Strawberry Shortcake Cookies
1 cup almonds (raw, not roasted)
1 cup unsweetened coconut
1 1/3 cups Medjool dates
2 tablespoons coconut oil
1 cup chopped fresh strawberries
1 tablespoon chia seeds
1 tablespoon water
- Topping: In your food processor (if you have a small bowl) or blender, place the cup of chopped strawberries. Pulse lightly for a few seconds until the strawberries are mashed with some largish pieces remaining. Pour into a small bowl. Add chia seeds and water and stir to mix. Put in the fridge to chill for 30 to 40 minutes while working on the cookies.
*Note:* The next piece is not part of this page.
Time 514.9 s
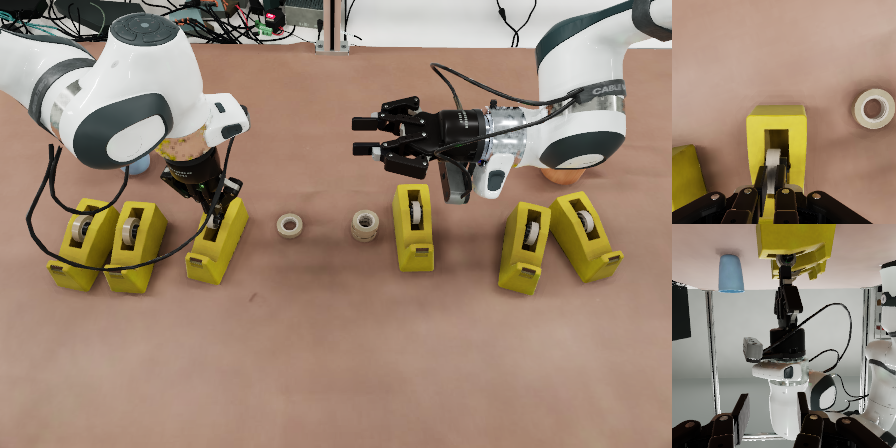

- Cookies: Combine all cookie ingredients in a food processor. Run for a minute or two until the mixture really starts to stick together. While the food processor is running, line a lasagna-sized glass pan (or a 9x13 metal pan) with parchment paper. When the dough is sticky enough to really clump together, scrape the dough onto the parchment with a flexible spatula. Use the spatula to flatten the dough into a rectangular shape (it may not reach all the edges of your pan), making it about a quarter-inch thick. Smooth the surface until it is as flat as you can make it and then place the pan in a freezer for 20 minutes. After 20 minutes, cut into desired shapes. This dough doesn’t let you “re-roll” it like traditional cookie-cutter dough, so I cut my shapes and then break up the remaining odd pieces and just snack on them as-is. Store them in the freezer between layers of parchment paper until ready to top.
- To assemble: These cookies do best when assembled right before eating. To do it, simply top each cookie with the topping and add sliced strawberries for extra prettiness. Enjoy! Makes 30 cookies plus tons of odd-shaped extras.